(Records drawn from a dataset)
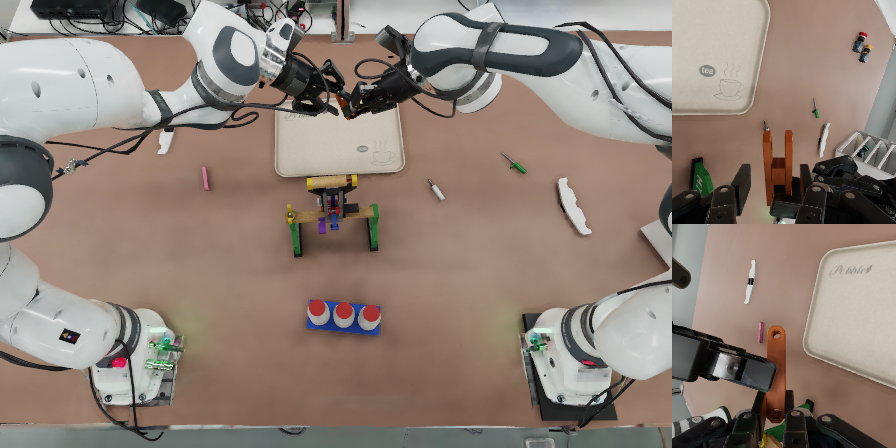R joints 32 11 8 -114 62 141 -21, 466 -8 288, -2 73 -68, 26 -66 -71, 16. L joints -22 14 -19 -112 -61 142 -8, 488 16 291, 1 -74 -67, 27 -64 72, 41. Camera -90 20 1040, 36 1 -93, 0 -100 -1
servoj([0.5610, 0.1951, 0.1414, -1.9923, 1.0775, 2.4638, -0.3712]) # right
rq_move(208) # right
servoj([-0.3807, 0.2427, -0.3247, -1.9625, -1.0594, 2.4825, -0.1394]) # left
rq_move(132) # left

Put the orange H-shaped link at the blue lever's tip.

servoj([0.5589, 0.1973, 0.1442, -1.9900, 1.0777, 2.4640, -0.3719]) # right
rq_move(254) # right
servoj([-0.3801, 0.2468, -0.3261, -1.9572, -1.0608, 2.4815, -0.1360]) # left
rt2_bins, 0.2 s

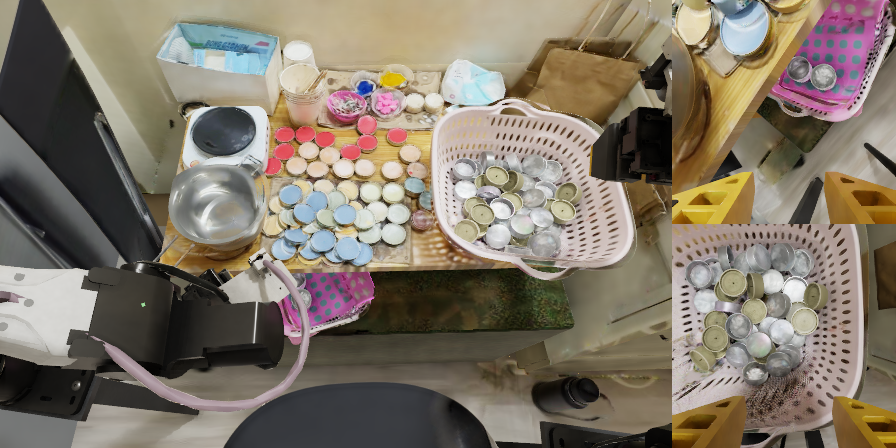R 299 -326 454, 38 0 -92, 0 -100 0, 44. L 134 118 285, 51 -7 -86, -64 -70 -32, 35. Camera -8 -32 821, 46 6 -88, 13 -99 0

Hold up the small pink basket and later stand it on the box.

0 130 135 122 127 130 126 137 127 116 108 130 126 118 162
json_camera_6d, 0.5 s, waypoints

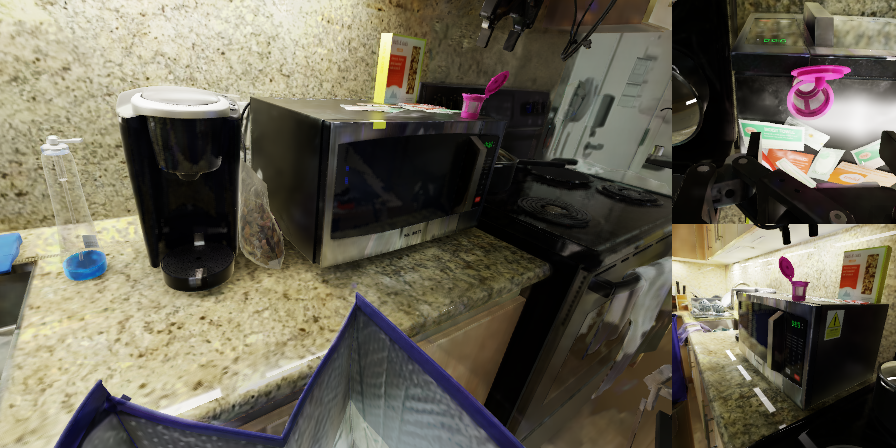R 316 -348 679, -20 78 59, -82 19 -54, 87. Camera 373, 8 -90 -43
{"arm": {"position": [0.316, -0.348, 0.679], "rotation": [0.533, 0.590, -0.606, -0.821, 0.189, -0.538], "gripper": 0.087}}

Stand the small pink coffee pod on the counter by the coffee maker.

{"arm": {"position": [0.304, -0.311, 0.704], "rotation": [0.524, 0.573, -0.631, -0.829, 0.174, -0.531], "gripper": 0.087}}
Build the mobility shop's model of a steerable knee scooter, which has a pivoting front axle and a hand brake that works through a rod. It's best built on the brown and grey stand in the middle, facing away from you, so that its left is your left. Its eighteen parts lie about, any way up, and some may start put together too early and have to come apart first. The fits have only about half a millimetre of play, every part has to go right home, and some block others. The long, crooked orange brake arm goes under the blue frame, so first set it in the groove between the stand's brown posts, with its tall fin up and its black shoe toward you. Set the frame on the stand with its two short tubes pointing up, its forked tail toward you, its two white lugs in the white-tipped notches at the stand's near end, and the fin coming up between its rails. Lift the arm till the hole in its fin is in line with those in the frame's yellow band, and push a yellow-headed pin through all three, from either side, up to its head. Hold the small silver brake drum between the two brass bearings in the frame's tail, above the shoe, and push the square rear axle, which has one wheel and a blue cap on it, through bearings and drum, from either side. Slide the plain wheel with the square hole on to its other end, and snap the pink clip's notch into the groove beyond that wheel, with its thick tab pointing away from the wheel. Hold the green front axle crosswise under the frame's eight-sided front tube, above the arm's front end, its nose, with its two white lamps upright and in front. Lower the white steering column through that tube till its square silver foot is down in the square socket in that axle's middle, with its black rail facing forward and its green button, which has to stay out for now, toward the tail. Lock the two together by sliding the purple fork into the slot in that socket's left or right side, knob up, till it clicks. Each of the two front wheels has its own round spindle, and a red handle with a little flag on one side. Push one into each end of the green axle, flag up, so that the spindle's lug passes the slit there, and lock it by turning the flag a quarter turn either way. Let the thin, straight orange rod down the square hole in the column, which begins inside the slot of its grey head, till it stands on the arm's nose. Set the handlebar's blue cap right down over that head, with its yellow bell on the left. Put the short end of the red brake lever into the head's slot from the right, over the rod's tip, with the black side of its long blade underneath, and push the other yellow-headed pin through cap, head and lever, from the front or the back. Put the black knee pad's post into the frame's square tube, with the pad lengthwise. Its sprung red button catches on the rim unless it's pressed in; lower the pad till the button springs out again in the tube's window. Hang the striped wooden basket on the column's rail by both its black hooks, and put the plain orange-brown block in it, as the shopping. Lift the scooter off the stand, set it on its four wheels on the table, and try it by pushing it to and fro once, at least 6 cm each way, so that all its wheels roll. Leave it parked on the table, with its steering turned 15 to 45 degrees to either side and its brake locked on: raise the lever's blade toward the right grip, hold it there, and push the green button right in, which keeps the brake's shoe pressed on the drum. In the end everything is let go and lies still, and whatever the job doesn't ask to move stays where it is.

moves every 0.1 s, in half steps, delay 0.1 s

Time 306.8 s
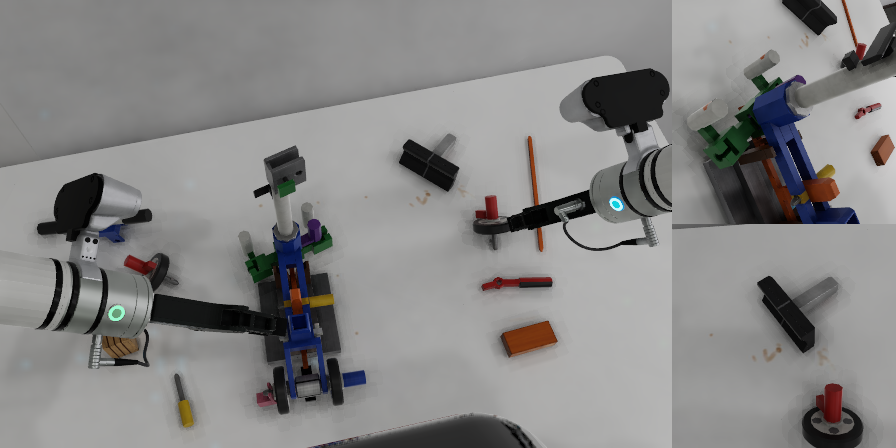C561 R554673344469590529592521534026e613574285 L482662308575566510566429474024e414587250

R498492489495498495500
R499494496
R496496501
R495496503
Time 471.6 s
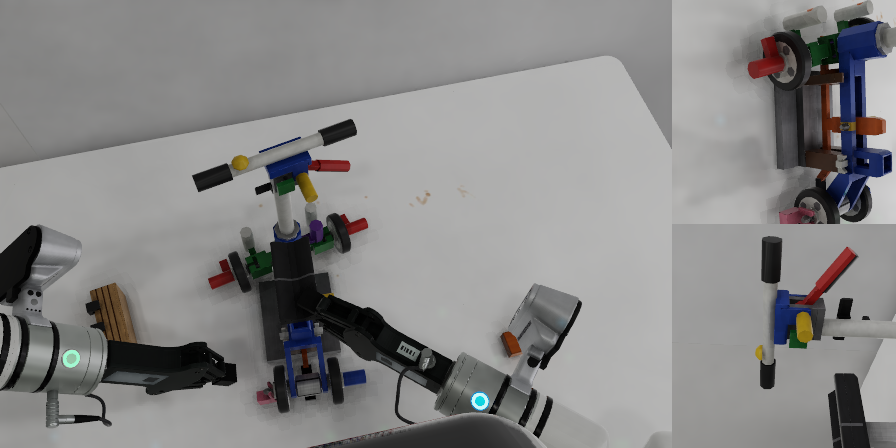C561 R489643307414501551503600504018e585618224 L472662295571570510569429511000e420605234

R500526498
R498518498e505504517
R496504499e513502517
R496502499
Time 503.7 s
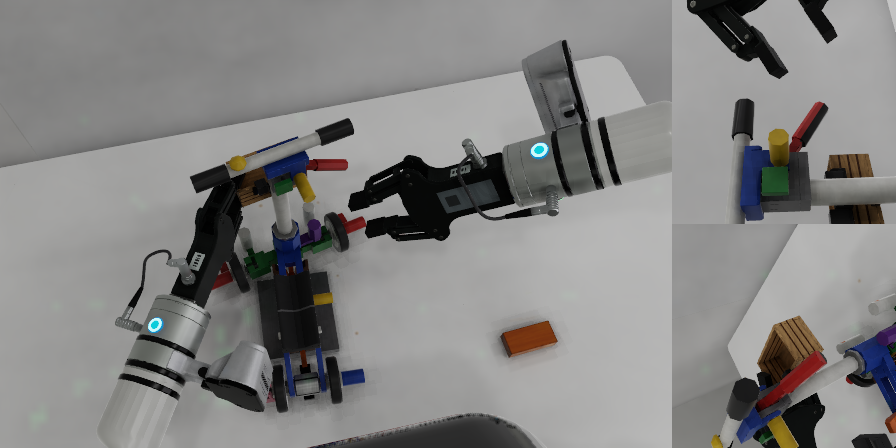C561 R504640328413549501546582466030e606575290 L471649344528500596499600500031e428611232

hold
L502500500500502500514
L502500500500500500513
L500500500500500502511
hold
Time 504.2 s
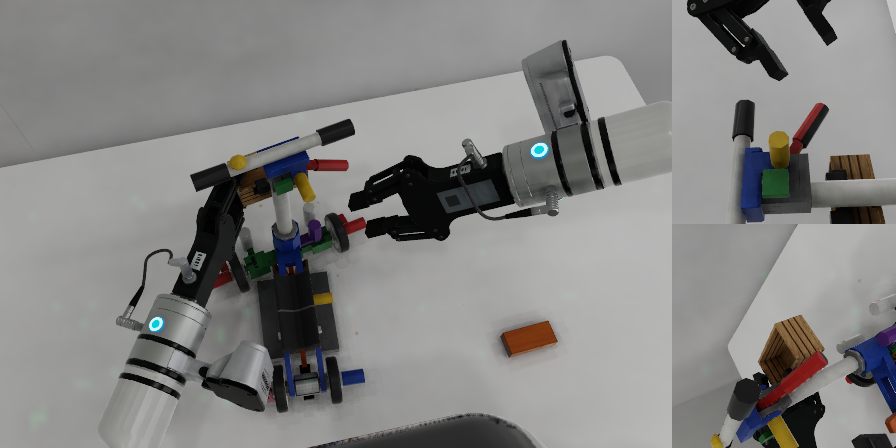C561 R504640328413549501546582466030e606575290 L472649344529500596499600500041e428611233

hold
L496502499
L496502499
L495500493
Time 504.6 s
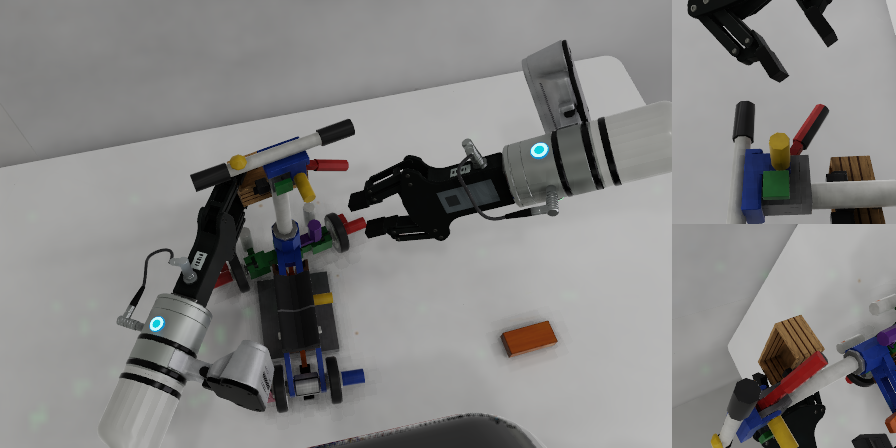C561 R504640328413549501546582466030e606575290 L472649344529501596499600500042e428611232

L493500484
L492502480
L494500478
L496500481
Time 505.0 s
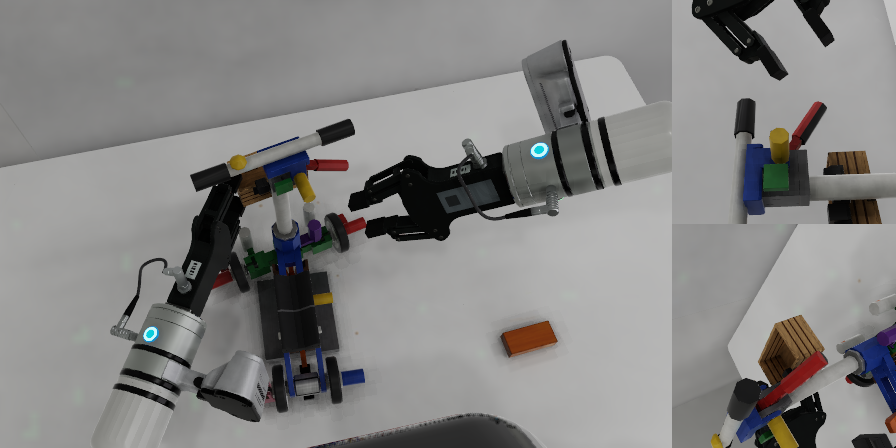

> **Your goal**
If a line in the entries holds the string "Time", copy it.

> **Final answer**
Time 306.8 s
Time 471.6 s
Time 503.7 s
Time 504.2 s
Time 504.6 s
Time 505.0 s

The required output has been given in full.